Она была другая всем, талантливая, яркая, беспомощная... В театре ее не любили. Почему? "Женщины - за красоту, мужчины - за ум, актеры - за дар, и те, и другие, и третьи - за особость, опасность особости". Может быть, Марина Ивановна излишне категорична? А вот что говорит Вахтанг Мчеделов, ее режиссер, открывший Москве Сонечку: "Она - вся - слишком - исключение, ее нельзя употреблять в ансамбле: только ее и видно. Знаете станиславское "вхождение в круг"? Так наша с вами Сонечка - слишком выхождение из круга. Или то же - сплошной центр".

Ее любили дети. И старики. Ее любили животные. И совсем юные девы. У нее было все, чтобы быть любимой, но она хотела любить сама. И любила. И была несчастлива.
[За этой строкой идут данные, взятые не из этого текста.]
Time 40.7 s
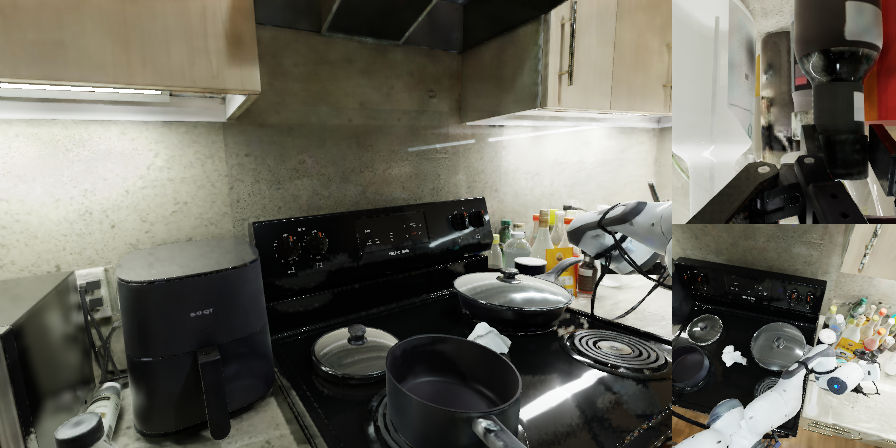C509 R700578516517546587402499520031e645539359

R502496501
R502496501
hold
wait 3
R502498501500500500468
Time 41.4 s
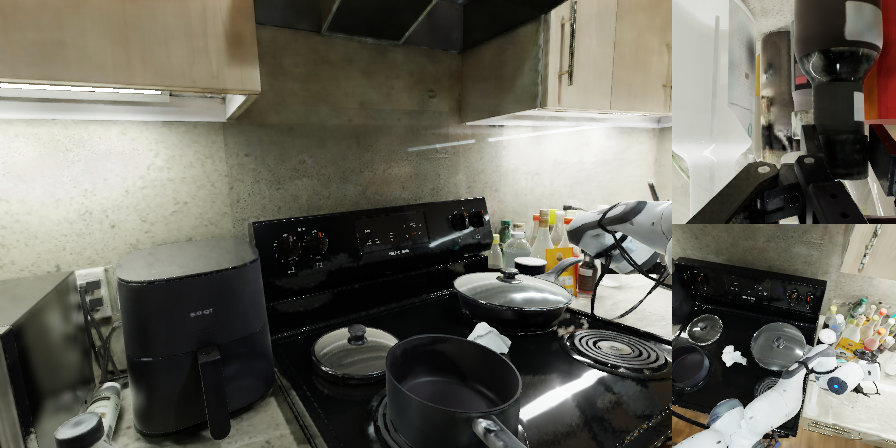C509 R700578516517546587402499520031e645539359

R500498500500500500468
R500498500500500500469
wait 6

Цветаева написала цикл стихов о Сонечке. На одной из книг, подаренных подруге, сделала посвящение: "Сонечке! Ничего не случайно. Будет Вам большая сцена Театра, как уже есть сцена Жизни. М. Ц. Москва, 2 июня 1919 г.".

Но судьба актрисы не состоялась... Школа драматического искусства при МХАТе. Константин Сергеевич считал Сонечку очень одаренным человеком. 2-я студия МХАТа. Но Сонечка "стремительно, вдруг, закутавшись в старый платок, уехала за каким-то красным командиром, бросив МХАТ и Станиславского... Ветром сдуло и унесло Сонечку Голлидэй в далекий Симбирск, и как ни звал ее обратно Станиславский, она не вернулась... Спустя годы Яхонтов встретил ее в провинции; она любила по-прежнему своего комбрига, но плакала, вспоминая Москву и Вторую студию".
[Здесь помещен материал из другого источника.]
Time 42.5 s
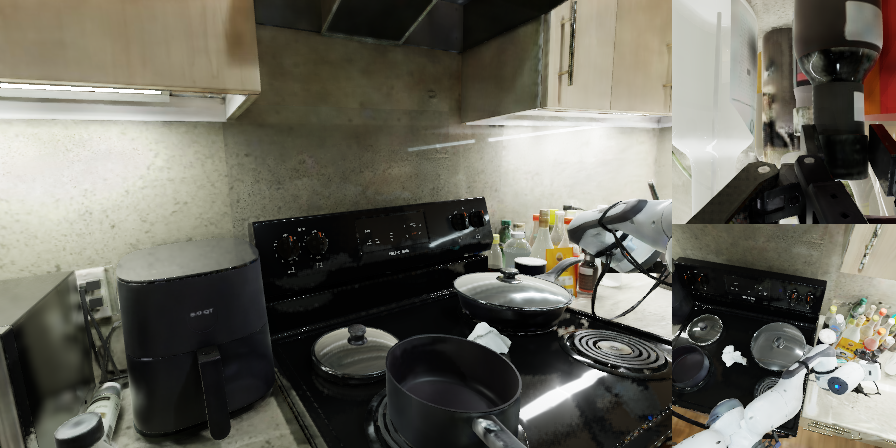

Непредсказуемая Сонечка сама выбрала свой путь. Большой сцене предпочла любовь. В ее письмах к Евгению Вахтангову горькое смятение: "Боже, какая бездарная жизнь - Боже, какая она может быть ослепительно-волшебная". С тоской вспоминает Москву, где ее все знали. "На Сонечку - ходили. Ходили - на Сонечку.- "А вы видали? Такая маленькая, в белом платьице, с косами... Ну прелесть!" Имени ее никто не знал: "Такая маленькая..."
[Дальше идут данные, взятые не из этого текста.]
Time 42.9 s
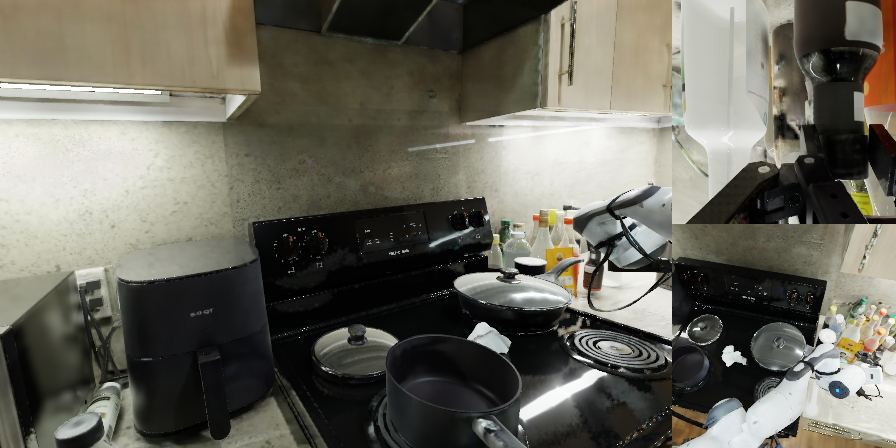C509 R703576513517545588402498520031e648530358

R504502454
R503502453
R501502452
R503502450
16 июня 1919 года Марина пишет Сонечке:

Ландыш, ландыш белоснежный,

Розан аленький!

Каждый говорил ей нежно:

"Моя маленькая".

Она и осталась в памяти современников актрисой одной роли - Настеньки в "Белых ночах" Ф. Достоевского. "Сонечка Голлидэй очаровала меня в роли Настеньки",- вспоминал Яхонтов.

Сонечка предчувствовала свой ранний уход. Однажды попросила Марину: "Когда я умру, на моем кресте напишите эти ваши стихи:

И кончилось все припевом:

Моя маленькая!.."

Она знала, что у нее рак печени. Умерла без страданий, во сне. Ее кремировали... Урна утеряна. Могилы нет. Негде поставить крест, чтобы исполнить просьбу Сонечки. Но живы наши сердца, наша память, и в ней всегда найдется место для Софьи Евгеньевны Голлидэй... Сонечки Голлидэй. Ее так все звали - Сонечка.